Horizon

I was sitting on the window sill of my apartment, juggling between a hot cup of green tea, a chocolate sandwich and my notebook. While the cold yellow sunshine kissed my green over-sized pullover till it shone, I kept the glass windows shut, helps against the noise. From my window, I looked down at a typical Sunday morning.

I looked across the road to the other side. I don’t do this often, the reason being that the other side reeked of verity, and that isn’t something I’m comfortable with. A boy, approximately fifteen years of age was carrying a brick in his hand. He was followed by another man, in his thirties, also carrying a brick in his hand. They crossed the key maker’s shack and tossed the bricks into a makeshift landfill behind the line of tin-built shops. A part of their daily chore, probably.
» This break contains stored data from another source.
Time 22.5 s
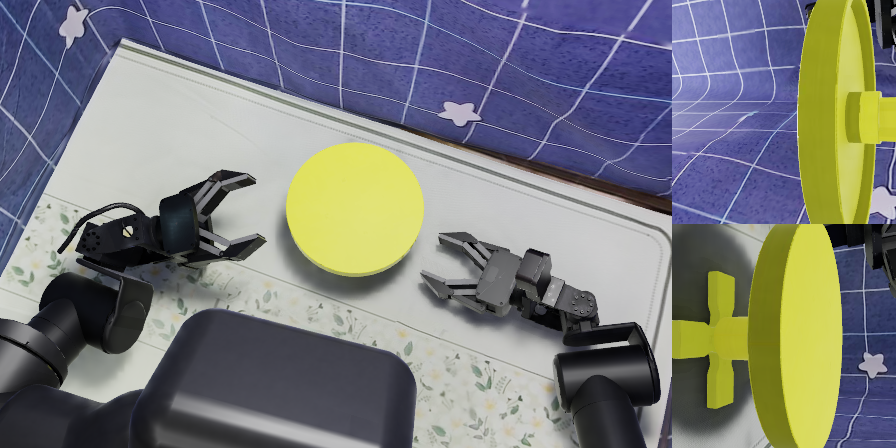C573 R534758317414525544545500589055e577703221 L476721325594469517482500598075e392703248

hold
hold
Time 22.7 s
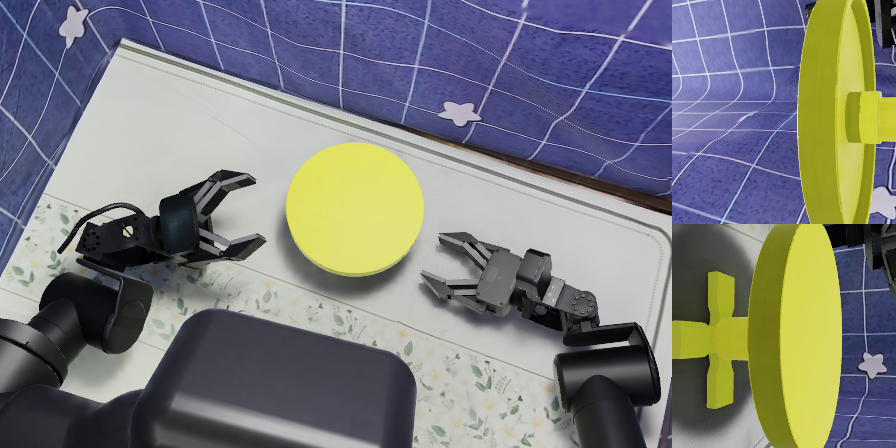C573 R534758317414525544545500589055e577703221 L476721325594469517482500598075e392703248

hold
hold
The boy was dark skinned and had matted hair that had long outgrown its original length in all directions like wild grass. He wore a Superman T-shirt, over-sized and worn out, probably a hand-me-down. His flip flops were two sizes too small for his feet and I could feel his heels touch the burning ash grey stones lying around the landfill and I found solace in the thought that it was probably hurting my mind more than it hurt his heels that were used to scorching stones.
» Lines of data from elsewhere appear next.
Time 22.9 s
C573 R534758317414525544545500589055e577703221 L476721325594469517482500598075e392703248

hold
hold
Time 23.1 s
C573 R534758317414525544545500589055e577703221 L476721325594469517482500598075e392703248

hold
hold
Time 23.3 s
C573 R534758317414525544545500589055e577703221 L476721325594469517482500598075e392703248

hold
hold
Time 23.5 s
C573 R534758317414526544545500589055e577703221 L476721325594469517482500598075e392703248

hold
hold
As he walked away from the landfill, the man in his thirties made a funny comment, I suppose. The boy laughed a hearty laugh and clapped his hands a couple of times. He then sprang his way to the butcher shop. Sundays are usually busy.

I was looking at a fifteen year old boy with matted hair growing like wild grass in a Superman T-shirt, a kid who chops off lamb heads for a living. I was sitting within the safety of a glass window in my green over-sized pullover, contemplating on the meaning of life and which restaurant to go to at night.

I loathed the lack of ambition in the fifteen year old first. I was so much more ambitious at his age. I loathed my elitism second.

Since I will never be in that kid’s shoes (rather, worn out undersized flip flops), I will probably never understand how one must dream of flying an airplane while chopping off lamb heads. My mind probably doesn’t deserve to feel the pain of his burning heels, it’s far too real for my musings. I should probably not question why my maid’s daughter wants to become a nurse and not a doctor. She probably thinks only her mother’s employer’s children deserve elitist jobs such as these. I will never be able to comprehend why they never dream beyond the horizon. Or maybe I am the one deranged; I am the one incapable of coming in terms with the fact that the horizon is a mere illusion, a lie I tell myself so I can humanize the purple blue sky at twilight. 

Today, sitting on the window sill, looking across the road, I realised that reality had knocked down the fifteen year old like it hadn’t knocked me, like it would never have to knock me – not because I am privileged, but because I simply am not significant enough. For, the world was never the cup of green tea I could snuggle between my cold winter palms. The world was mostly the men and children working in dark hot ceramic factories, losing their sight to make my $12 tea mug; the world was mostly the dying babies of the mothers who spent twelve hours in tea gardens in Darjeeling, plucking only the finest tea leaves they couldn’t, cannot, afford; the world is mostly the men who inhaled their death twenty years too soon to make pretty paints to paint my mug Oxford blue.

No, I will never understand how and why the fifteen year old chops off lamb heads for a living but maybe that’s because I am not sane enough to discern that horizons are a mere illusion and the yellow sunshine doesn’t really kiss my pullover. Maybe fairy tales and Santa Claus were made for us, for reality is too hard to gather for the privileged daughter of a wealthy father.